Defining a custom encoding scheme in the Polkadot SDK-based chains, rather than using an existing Rust codec library, is crucial for enabling cross-platform and multi-language support.
SCALE Codec¶
The codec is implemented using the following traits:
Encode¶
The Encode
trait handles data encoding into SCALE format and includes the following key functions:
size_hint(&self) -> usize
: Estimates the number of bytes required for encoding to prevent multiple memory allocations. This should be inexpensive and avoid complex operations.
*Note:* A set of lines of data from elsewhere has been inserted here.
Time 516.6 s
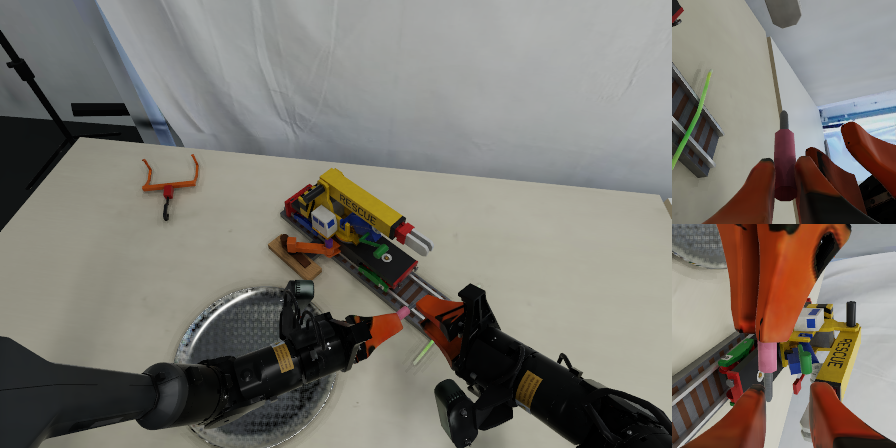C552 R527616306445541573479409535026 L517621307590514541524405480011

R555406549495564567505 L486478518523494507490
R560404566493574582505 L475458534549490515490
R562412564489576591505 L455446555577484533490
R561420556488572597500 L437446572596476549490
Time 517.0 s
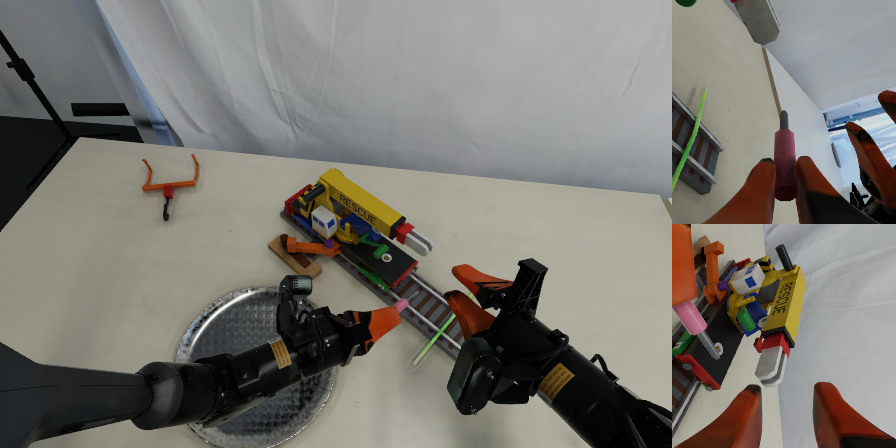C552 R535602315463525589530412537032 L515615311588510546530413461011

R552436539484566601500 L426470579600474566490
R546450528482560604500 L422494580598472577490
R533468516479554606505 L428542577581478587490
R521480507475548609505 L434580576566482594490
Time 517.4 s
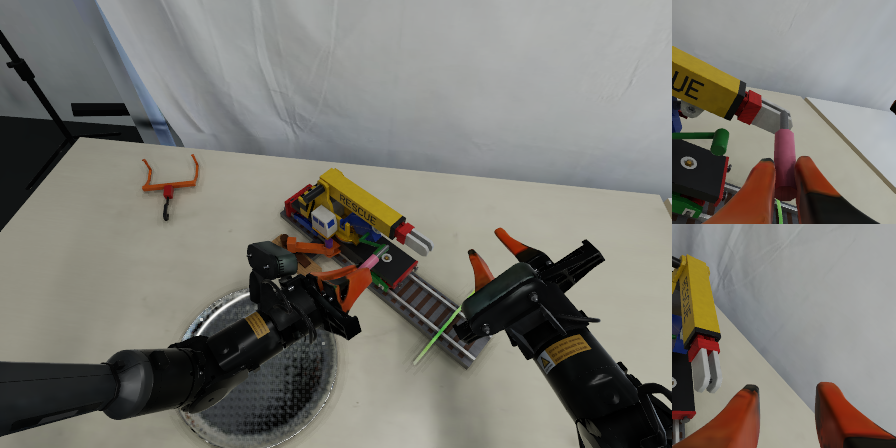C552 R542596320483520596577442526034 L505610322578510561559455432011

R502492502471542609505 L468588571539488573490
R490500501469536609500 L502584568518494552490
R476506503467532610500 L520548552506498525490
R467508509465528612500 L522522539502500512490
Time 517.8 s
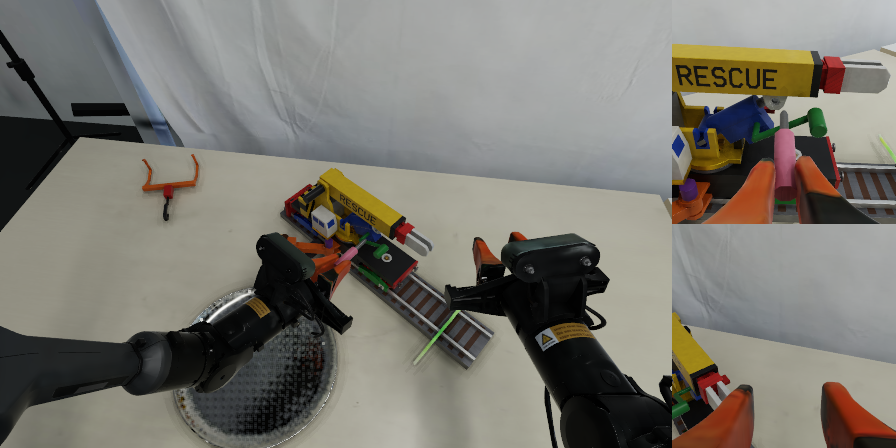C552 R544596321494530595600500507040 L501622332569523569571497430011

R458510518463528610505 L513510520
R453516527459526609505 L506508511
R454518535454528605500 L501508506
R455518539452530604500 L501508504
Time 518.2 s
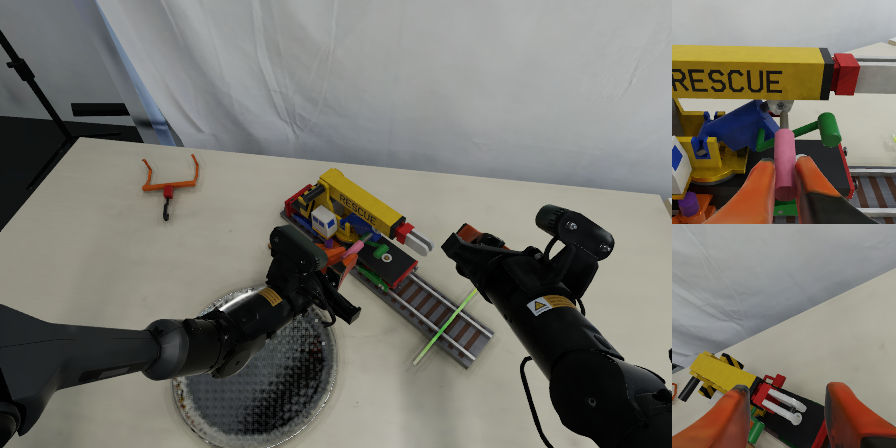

Optional if the size isn’t known.encode_to<T: Output>(&self, dest: &mut T)
: Encodes the data, appending it to a destination buffer.encode(&self) -> Vec<u8>
: Encodes the data and returns it as a byte vector.using_encoded<R, F: FnOnce(&[u8]) -> R>(&self, f: F) -> R
: Encodes the data and passes it to a closure, returning the result.encoded_size(&self) -> usize
: Calculates the encoded size. Should be used when the encoded data isn’t required.
Tip
For best performance, value types should override using_encoded
, and allocating types should override encode_to
. It's recommended to implement size_hint
for all types where possible.
Decode¶
The Decode
trait handles decoding SCALE-encoded data back into the appropriate types:
fn decode<I: Input>(value: &mut I) -> Result<Self, Error>
: Decodes data from the SCALE format, returning an error if decoding fails.
CompactAs¶
The CompactAs
trait wraps custom types for compact encoding:
encode_as(&self) -> &Self::As
: Encodes the type as a compact type.decode_from(_: Self::As) -> Result<Self, Error>
: decodes from a compact encoded type.
HasCompact¶
The HasCompact
trait indicates a type supports compact encoding.
EncodeLike¶
The EncodeLike
trait is used to ensure multiple types that encode similarly are accepted by the same function. When using derive
, it is automatically implemented.
Data Types¶
The table below outlines how the Rust implementation of the Parity SCALE codec encodes different data types.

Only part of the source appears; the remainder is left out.